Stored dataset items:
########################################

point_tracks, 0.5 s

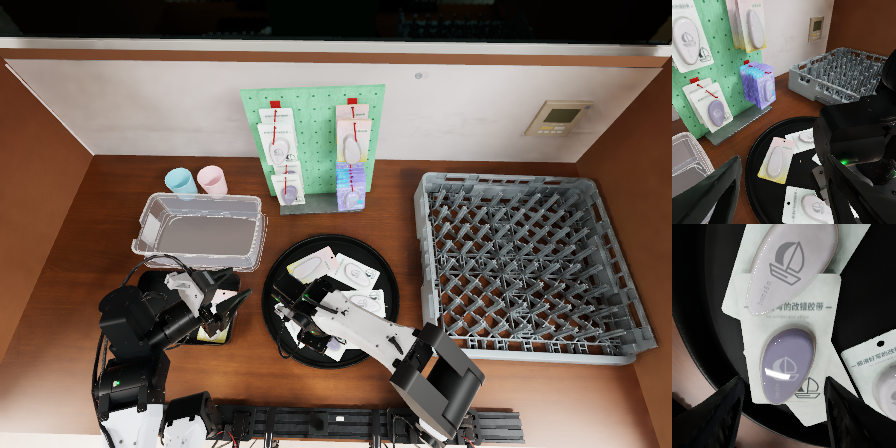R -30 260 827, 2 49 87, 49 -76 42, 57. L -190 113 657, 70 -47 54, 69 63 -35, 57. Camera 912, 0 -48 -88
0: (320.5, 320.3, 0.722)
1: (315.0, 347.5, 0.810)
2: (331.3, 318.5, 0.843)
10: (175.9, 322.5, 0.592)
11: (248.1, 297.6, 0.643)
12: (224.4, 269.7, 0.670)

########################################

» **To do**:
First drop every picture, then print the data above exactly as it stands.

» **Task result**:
point_tracks, 0.5 s

R -30 260 827, 2 49 87, 49 -76 42, 57. L -190 113 657, 70 -47 54, 69 63 -35, 57. Camera 912, 0 -48 -88
0: (320.5, 320.3, 0.722)
1: (315.0, 347.5, 0.810)
2: (331.3, 318.5, 0.843)
10: (175.9, 322.5, 0.592)
11: (248.1, 297.6, 0.643)
12: (224.4, 269.7, 0.670)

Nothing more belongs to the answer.